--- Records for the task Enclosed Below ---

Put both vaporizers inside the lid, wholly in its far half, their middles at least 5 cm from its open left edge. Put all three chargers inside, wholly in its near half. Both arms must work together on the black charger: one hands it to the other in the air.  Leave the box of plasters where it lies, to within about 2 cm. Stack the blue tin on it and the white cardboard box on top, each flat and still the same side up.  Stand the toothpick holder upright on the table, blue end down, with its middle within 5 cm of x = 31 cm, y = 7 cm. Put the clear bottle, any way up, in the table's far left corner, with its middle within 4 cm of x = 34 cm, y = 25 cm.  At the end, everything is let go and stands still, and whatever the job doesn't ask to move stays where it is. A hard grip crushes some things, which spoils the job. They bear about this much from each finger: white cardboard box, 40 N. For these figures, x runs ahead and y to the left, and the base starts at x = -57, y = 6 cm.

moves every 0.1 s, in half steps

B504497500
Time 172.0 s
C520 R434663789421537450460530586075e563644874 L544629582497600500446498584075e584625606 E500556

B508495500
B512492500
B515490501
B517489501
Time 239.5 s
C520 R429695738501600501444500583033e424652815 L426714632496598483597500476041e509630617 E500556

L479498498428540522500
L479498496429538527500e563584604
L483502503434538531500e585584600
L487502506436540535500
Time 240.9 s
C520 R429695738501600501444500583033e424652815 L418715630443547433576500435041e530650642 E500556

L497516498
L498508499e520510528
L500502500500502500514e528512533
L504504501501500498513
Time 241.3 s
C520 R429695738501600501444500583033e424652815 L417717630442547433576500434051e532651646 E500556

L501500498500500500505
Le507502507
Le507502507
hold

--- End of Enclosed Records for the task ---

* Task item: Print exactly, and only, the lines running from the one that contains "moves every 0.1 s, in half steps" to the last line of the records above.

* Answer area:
moves every 0.1 s, in half steps

B504497500
Time 172.0 s
C520 R434663789421537450460530586075e563644874 L544629582497600500446498584075e584625606 E500556

B508495500
B512492500
B515490501
B517489501
Time 239.5 s
C520 R429695738501600501444500583033e424652815 L426714632496598483597500476041e509630617 E500556

L479498498428540522500
L479498496429538527500e563584604
L483502503434538531500e585584600
L487502506436540535500
Time 240.9 s
C520 R429695738501600501444500583033e424652815 L418715630443547433576500435041e530650642 E500556

L497516498
L498508499e520510528
L500502500500502500514e528512533
L504504501501500498513
Time 241.3 s
C520 R429695738501600501444500583033e424652815 L417717630442547433576500434051e532651646 E500556

L501500498500500500505
Le507502507
Le507502507
hold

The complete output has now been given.